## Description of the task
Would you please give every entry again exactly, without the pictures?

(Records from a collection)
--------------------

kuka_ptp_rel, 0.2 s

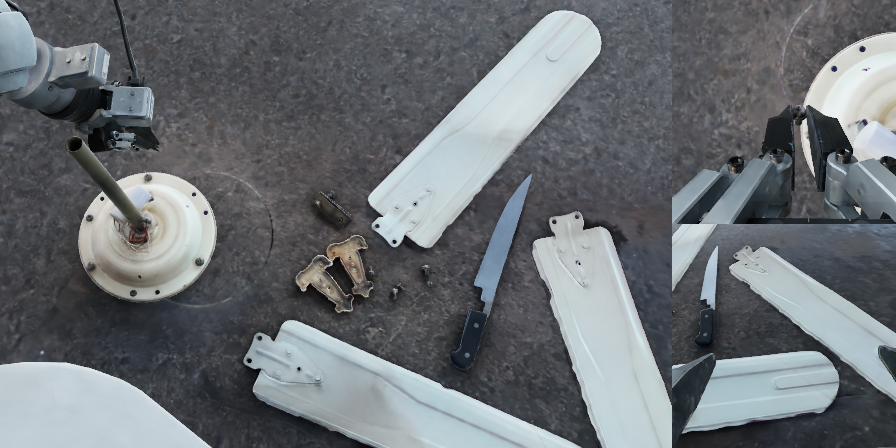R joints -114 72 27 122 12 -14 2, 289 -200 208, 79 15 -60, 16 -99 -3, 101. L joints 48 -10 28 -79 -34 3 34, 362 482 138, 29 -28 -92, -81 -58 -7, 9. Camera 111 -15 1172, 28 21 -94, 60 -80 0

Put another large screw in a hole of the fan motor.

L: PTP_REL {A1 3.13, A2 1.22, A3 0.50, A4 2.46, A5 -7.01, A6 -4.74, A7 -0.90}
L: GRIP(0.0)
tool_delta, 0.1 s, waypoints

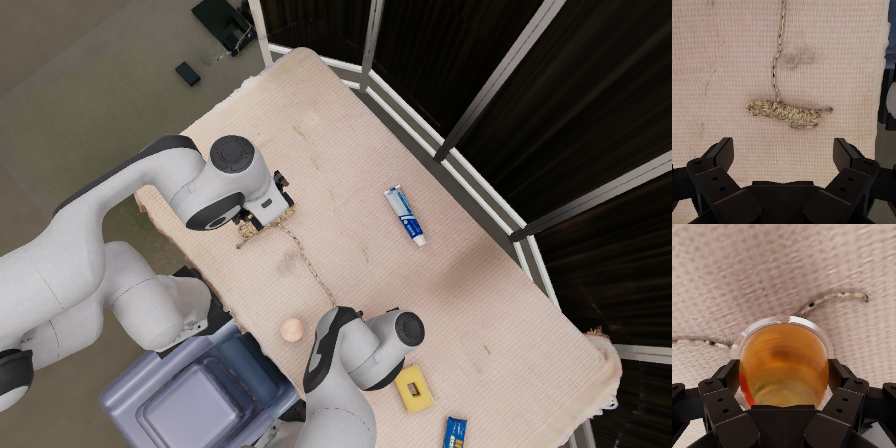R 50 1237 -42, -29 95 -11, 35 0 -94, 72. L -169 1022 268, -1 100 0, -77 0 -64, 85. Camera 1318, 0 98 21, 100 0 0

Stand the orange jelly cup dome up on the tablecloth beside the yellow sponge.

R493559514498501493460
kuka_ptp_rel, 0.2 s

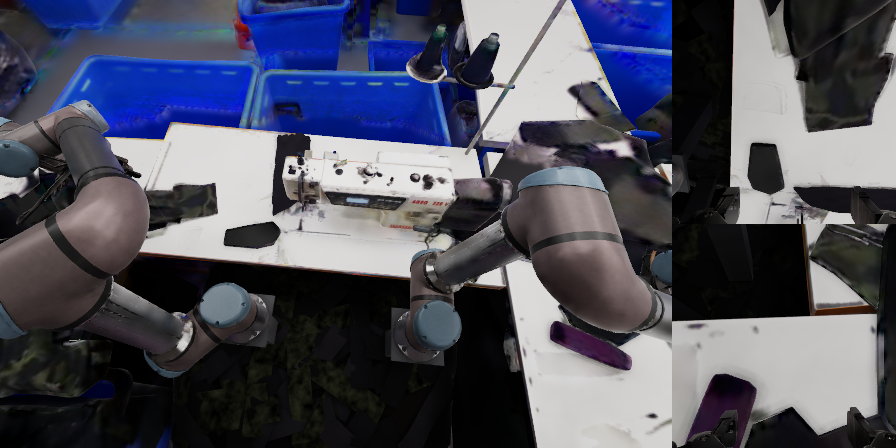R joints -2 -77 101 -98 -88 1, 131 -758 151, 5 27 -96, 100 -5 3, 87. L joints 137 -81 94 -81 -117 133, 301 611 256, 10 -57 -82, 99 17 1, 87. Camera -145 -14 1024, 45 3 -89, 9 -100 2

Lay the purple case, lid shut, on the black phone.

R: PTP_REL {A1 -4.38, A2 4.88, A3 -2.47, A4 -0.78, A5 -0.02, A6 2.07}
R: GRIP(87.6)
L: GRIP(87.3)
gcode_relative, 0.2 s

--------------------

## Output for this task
kuka_ptp_rel, 0.2 s

R joints -114 72 27 122 12 -14 2, 289 -200 208, 79 15 -60, 16 -99 -3, 101. L joints 48 -10 28 -79 -34 3 34, 362 482 138, 29 -28 -92, -81 -58 -7, 9. Camera 111 -15 1172, 28 21 -94, 60 -80 0

Put another large screw in a hole of the fan motor.

L: PTP_REL {A1 3.13, A2 1.22, A3 0.50, A4 2.46, A5 -7.01, A6 -4.74, A7 -0.90}
L: GRIP(0.0)
tool_delta, 0.1 s, waypoints

R 50 1237 -42, -29 95 -11, 35 0 -94, 72. L -169 1022 268, -1 100 0, -77 0 -64, 85. Camera 1318, 0 98 21, 100 0 0

Stand the orange jelly cup dome up on the tablecloth beside the yellow sponge.

R493559514498501493460
kuka_ptp_rel, 0.2 s

R joints -2 -77 101 -98 -88 1, 131 -758 151, 5 27 -96, 100 -5 3, 87. L joints 137 -81 94 -81 -117 133, 301 611 256, 10 -57 -82, 99 17 1, 87. Camera -145 -14 1024, 45 3 -89, 9 -100 2

Lay the purple case, lid shut, on the black phone.

R: PTP_REL {A1 -4.38, A2 4.88, A3 -2.47, A4 -0.78, A5 -0.02, A6 2.07}
R: GRIP(87.6)
L: GRIP(87.3)
gcode_relative, 0.2 s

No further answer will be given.